Mudede in burial, chieftainship row

mudede1Zvamaida Murwira Senior Reporter
Registrar-General Mr Tobaiwa Mudede has been sucked into a chieftainship and cultural wrangle after he allegedly revoked the burial order of a 61-year-old man from the same clan for allegedly marrying a relative.

The burial of Mr Enos Mutyavaviri Maurikira from Christon Bank, Mashonaland Central Province, had been stalled and his body had been lying at a local funeral parlour after officials from Mr Mudede’s office recalled the burial order only to give untenable conditions for its re-issuance.

Close relatives of the deceased were on Monday night mulling burying Mr Maurikira in Guruve, a rural home he left in 1999 when he got an offer letter for a farm in Christon Bank.

Investigations by The Herald showed that there had been bad blood between Mr Maurikira who wanted to be installed as Chief Hwata and rival family members, including Mr Mudede who were opposed to the installation.

Mr Maurikira had also been accused of soiling the sacred place of the Bungu family of the Hwata lineage, after he married a woman from the same clan and had been ordered to pay three beasts to cleanse himself.

The deceased’s eldest son, Derick (32) said he secured a burial order on Thursday in Centenary following the death of his father at the district hospital.

“I then surrendered it to a funeral parlour so that we could start preparing for the burial here at Christon Bank, initially on Friday.

“Firstly, I was told that Friday was a ‘chisi’ (a traditionally sacred day), so no burial could take place.

“But when we went to take the body on Friday for burial the following day, we were told that the burial order had been taken by officials from the RG’s office,” said Derick.

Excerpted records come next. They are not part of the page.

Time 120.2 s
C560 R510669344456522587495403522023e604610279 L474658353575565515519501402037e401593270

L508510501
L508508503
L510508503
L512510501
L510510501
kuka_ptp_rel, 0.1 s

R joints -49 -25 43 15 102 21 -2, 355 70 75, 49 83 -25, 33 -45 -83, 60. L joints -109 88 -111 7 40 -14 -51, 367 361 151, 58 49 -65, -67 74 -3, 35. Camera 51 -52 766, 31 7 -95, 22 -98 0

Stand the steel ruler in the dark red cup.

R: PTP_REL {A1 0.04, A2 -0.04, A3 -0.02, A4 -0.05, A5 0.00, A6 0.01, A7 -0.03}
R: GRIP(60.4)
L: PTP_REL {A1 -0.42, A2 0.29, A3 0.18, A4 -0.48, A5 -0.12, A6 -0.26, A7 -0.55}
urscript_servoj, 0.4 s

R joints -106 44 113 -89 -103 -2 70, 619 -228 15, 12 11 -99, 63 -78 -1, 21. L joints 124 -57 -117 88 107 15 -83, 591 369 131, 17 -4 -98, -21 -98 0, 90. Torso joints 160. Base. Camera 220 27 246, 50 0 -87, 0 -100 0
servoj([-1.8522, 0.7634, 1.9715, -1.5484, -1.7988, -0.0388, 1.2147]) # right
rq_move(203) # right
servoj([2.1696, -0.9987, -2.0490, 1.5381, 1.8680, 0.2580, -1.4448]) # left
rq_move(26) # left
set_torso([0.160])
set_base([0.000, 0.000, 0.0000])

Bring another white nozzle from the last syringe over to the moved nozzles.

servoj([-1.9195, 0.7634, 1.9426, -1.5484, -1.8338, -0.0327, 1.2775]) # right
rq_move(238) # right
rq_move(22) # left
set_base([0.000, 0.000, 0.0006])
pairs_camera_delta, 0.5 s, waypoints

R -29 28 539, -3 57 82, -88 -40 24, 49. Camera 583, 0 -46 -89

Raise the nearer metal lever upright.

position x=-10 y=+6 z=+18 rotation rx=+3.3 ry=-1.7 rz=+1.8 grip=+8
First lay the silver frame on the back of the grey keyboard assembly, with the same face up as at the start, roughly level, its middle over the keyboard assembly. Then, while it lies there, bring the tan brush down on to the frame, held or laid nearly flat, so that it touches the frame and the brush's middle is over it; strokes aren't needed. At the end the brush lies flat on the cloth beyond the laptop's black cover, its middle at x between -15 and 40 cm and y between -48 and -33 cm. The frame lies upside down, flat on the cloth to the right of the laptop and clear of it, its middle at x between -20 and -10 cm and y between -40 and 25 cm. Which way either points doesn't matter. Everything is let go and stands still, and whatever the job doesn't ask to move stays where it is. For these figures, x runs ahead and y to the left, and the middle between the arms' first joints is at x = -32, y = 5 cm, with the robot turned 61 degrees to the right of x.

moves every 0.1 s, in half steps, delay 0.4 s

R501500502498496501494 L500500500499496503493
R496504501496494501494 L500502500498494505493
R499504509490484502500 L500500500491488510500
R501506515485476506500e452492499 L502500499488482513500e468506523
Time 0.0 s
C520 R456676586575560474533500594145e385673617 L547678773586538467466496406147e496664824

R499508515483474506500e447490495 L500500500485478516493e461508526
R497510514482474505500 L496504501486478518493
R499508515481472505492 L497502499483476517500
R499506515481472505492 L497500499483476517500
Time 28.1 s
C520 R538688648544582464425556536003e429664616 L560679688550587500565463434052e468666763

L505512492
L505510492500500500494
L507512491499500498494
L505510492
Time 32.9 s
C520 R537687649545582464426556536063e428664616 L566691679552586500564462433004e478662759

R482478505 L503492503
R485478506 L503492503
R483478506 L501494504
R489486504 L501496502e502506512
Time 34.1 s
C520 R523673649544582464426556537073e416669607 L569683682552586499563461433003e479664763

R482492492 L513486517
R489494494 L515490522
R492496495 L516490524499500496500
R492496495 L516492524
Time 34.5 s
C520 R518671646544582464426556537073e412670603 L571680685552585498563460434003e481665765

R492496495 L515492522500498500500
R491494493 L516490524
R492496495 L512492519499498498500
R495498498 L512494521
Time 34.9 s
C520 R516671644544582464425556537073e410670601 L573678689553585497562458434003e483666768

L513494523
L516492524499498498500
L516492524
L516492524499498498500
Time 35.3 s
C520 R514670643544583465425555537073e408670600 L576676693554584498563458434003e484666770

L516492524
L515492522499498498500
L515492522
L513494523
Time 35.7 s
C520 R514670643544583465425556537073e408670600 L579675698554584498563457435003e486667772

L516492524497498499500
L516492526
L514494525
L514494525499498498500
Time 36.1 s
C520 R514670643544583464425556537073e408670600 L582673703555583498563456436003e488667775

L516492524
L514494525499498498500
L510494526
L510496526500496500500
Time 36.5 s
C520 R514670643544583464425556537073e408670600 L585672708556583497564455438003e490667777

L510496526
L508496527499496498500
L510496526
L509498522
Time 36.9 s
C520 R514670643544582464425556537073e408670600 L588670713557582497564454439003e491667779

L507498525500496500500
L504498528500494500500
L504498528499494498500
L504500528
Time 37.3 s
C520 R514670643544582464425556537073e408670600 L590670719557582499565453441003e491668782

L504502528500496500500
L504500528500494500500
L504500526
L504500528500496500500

Derick said when they went to the RG’s office, they were asked to bring a letter from one of the community leaders — Mr Clever Goredema or Mr Gondokondo Chikuvanyanga — confirming that the deceased resided in Christon Bank.

“We found that to be strange because it is unprecedented. Besides Goredema, Chikuvanyanga and Mr Mudede had over the years been vocal in their opposition to my father’s (anointment) as Chief Hwata in several meetings that we held, some of which were attended by officials from the Ministry of Local Government,” he said.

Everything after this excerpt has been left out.